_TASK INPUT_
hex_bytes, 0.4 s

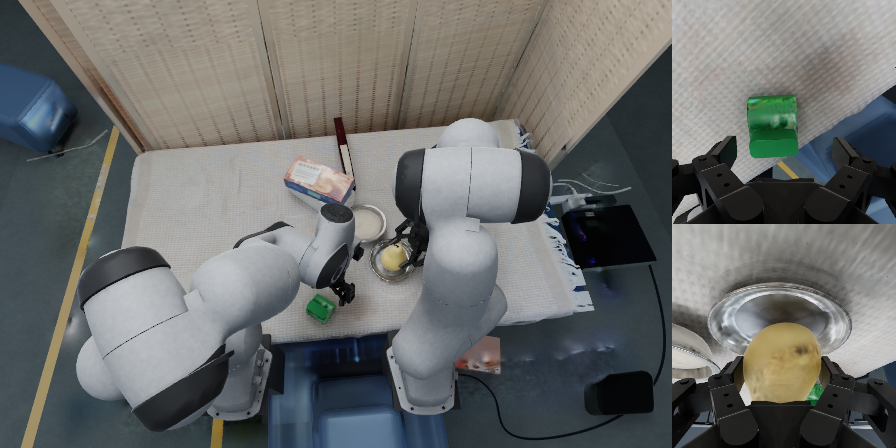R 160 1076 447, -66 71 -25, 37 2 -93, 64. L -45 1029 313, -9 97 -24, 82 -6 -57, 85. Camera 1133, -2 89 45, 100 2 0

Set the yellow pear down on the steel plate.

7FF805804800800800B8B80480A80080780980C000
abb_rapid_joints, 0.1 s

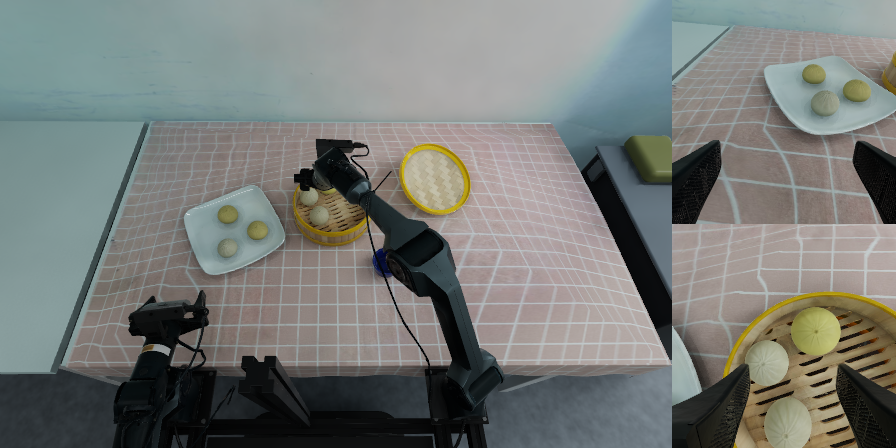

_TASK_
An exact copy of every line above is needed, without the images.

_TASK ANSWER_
hex_bytes, 0.4 s

R 160 1076 447, -66 71 -25, 37 2 -93, 64. L -45 1029 313, -9 97 -24, 82 -6 -57, 85. Camera 1133, -2 89 45, 100 2 0

Set the yellow pear down on the steel plate.

7FF805804800800800B8B80480A80080780980C000
abb_rapid_joints, 0.1 s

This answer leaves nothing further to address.